Amid concern about a Canadian housing bubble, the question of the financial strength of the major Canadian mortgage insurer, CMHC, has come to the forefront. The bottom line is that CMHC is solid. CMHC has very prudent underwriting standards and the quality of its insured mortgage portfolio is strong. The rate of delinquencies is very low and stable, remaining in line with the levels for Canadian banks—under 0.5%, compared to 8% in the U.S.The difference between Canada and America is very simple: Canadians believe in government and our regulators take their job seriously. In the US the people hate government and taxes and the regulators drank the kool-aid of "deregulation". Simply put: Canada believes in civil society while the US is a Hobbesian struggle of all-against-all.
CMHC is governed by a Board of Directors and accountable to Parliament through the Minister of Human Resources and Skills Development.

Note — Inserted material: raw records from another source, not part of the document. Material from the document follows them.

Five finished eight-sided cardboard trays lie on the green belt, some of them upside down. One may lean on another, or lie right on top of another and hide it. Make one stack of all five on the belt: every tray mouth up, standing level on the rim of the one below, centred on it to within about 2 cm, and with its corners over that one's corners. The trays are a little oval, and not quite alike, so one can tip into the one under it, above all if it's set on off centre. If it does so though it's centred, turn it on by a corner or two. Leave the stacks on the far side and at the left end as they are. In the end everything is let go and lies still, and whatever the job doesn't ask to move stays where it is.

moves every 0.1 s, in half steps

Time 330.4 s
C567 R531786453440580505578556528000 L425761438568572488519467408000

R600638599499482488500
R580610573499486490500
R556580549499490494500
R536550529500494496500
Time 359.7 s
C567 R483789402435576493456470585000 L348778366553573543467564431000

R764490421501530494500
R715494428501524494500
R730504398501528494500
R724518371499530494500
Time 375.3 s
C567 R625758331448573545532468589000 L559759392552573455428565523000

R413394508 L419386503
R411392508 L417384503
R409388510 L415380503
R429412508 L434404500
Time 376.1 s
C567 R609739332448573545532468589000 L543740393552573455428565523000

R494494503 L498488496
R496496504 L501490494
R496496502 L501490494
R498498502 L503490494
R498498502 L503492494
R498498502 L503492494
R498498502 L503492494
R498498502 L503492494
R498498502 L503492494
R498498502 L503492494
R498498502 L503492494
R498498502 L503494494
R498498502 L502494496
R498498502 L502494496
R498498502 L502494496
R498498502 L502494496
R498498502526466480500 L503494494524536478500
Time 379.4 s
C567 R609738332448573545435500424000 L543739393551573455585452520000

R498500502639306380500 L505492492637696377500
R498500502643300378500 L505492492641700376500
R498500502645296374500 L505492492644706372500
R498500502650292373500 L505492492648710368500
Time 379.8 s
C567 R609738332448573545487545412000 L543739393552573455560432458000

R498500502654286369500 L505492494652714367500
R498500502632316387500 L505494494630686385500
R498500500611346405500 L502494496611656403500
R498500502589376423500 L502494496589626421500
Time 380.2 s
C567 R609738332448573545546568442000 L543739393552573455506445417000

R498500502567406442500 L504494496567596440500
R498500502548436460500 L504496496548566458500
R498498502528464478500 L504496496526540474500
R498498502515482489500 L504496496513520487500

As a Crown corporation, CMHC is also required to meet a number of governance and accountability requirements under the Financial Administration Act and the CMHC Act.
CMHC’s capital is funded by its insurance premiums, fees and investment income on the securitization portfolio of the Canada Housing Trust (CHT). It holds capital at a level nearly three times the mandatory minimum level set by OSFI to protect Canadian taxpayers from the costs arising from the risk of mortgage defaults1. CMHC has an internal (self-imposed) capital target of 150% of the OSFI Minimum Capital Test (MCT) and a capital holding target of 200% of MCT. In addition, they maintain additional capital reserves in retained earnings and unearned premiums and fees.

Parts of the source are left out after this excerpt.